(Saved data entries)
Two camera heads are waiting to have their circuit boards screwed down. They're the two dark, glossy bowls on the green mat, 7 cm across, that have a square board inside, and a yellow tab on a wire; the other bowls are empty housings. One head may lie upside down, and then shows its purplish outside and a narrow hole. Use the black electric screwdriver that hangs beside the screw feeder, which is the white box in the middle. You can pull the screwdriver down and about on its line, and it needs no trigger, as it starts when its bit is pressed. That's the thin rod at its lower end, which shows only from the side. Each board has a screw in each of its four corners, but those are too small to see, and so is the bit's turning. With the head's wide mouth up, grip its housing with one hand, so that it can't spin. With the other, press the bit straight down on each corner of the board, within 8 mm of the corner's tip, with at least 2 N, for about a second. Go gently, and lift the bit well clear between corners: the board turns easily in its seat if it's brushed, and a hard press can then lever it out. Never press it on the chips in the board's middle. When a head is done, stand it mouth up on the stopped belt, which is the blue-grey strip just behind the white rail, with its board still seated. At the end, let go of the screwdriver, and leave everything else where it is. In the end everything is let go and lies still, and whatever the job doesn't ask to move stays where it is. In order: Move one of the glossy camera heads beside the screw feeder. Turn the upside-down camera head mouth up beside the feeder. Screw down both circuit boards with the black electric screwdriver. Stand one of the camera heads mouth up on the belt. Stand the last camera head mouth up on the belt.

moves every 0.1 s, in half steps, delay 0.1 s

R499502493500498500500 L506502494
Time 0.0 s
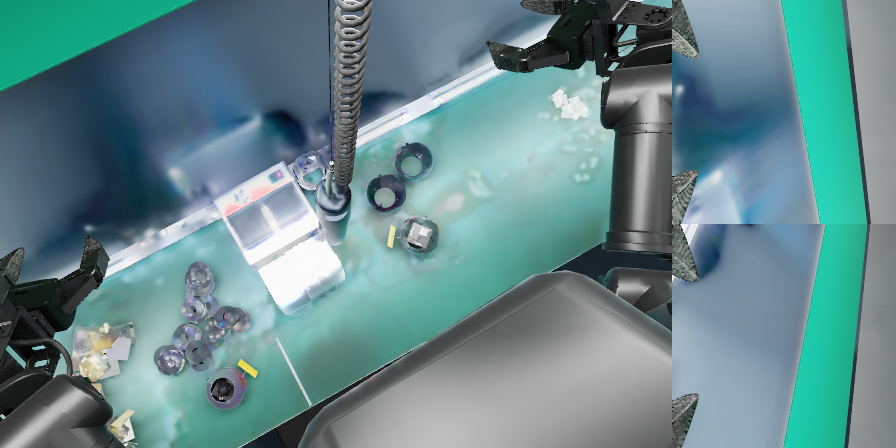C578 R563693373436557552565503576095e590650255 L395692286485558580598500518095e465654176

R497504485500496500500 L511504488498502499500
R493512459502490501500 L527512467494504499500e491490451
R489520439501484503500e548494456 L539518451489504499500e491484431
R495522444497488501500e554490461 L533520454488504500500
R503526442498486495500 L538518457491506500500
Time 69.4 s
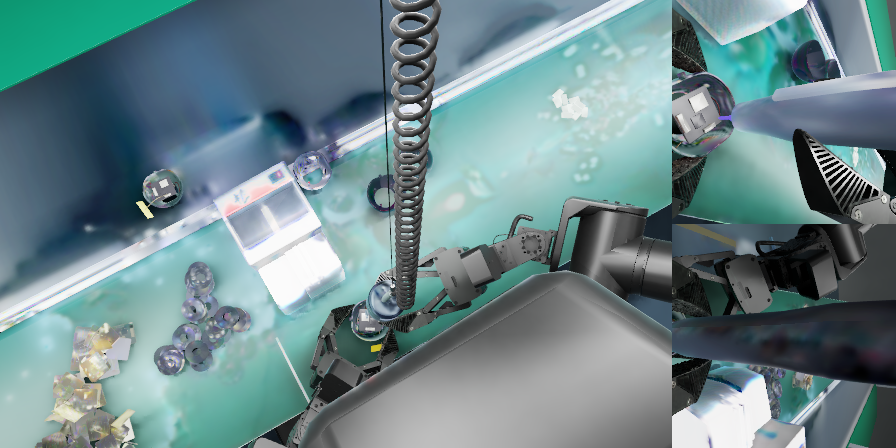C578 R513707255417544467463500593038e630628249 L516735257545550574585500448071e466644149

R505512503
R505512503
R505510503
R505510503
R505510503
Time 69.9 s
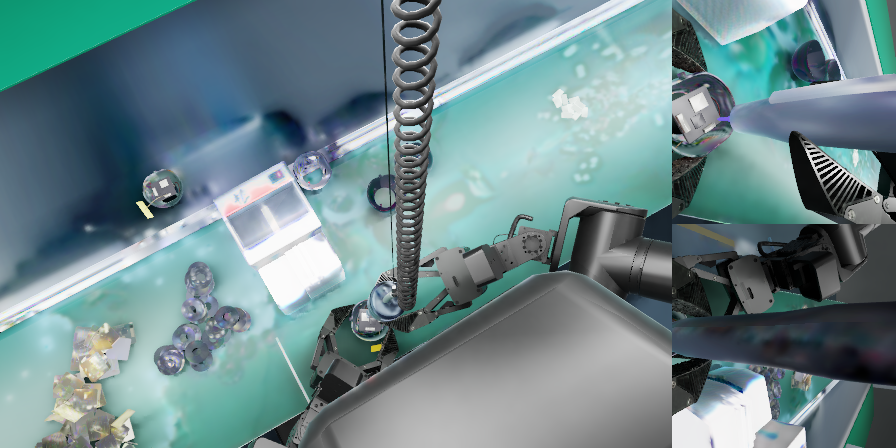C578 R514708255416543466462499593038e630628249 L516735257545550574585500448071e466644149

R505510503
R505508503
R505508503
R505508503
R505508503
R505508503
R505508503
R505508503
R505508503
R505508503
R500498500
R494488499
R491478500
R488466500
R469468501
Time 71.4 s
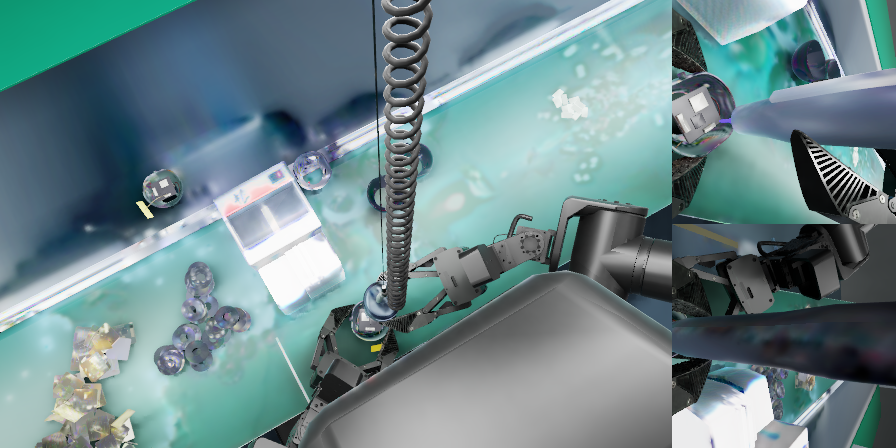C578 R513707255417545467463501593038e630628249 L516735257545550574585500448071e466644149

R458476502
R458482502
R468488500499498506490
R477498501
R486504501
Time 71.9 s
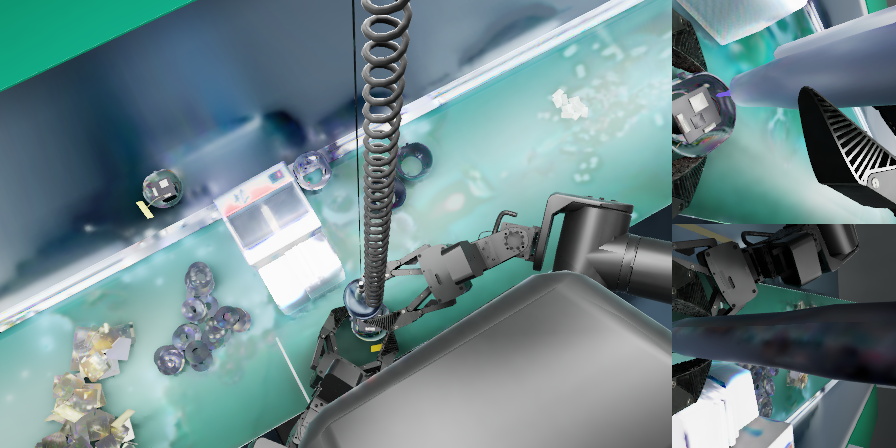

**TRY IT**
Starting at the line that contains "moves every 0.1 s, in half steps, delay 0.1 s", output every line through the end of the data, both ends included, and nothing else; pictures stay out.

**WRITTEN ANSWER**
moves every 0.1 s, in half steps, delay 0.1 s

R499502493500498500500 L506502494
Time 0.0 s
C578 R563693373436557552565503576095e590650255 L395692286485558580598500518095e465654176

R497504485500496500500 L511504488498502499500
R493512459502490501500 L527512467494504499500e491490451
R489520439501484503500e548494456 L539518451489504499500e491484431
R495522444497488501500e554490461 L533520454488504500500
R503526442498486495500 L538518457491506500500
Time 69.4 s
C578 R513707255417544467463500593038e630628249 L516735257545550574585500448071e466644149

R505512503
R505512503
R505510503
R505510503
R505510503
Time 69.9 s
C578 R514708255416543466462499593038e630628249 L516735257545550574585500448071e466644149

R505510503
R505508503
R505508503
R505508503
R505508503
R505508503
R505508503
R505508503
R505508503
R505508503
R500498500
R494488499
R491478500
R488466500
R469468501
Time 71.4 s
C578 R513707255417545467463501593038e630628249 L516735257545550574585500448071e466644149

R458476502
R458482502
R468488500499498506490
R477498501
R486504501
Time 71.9 s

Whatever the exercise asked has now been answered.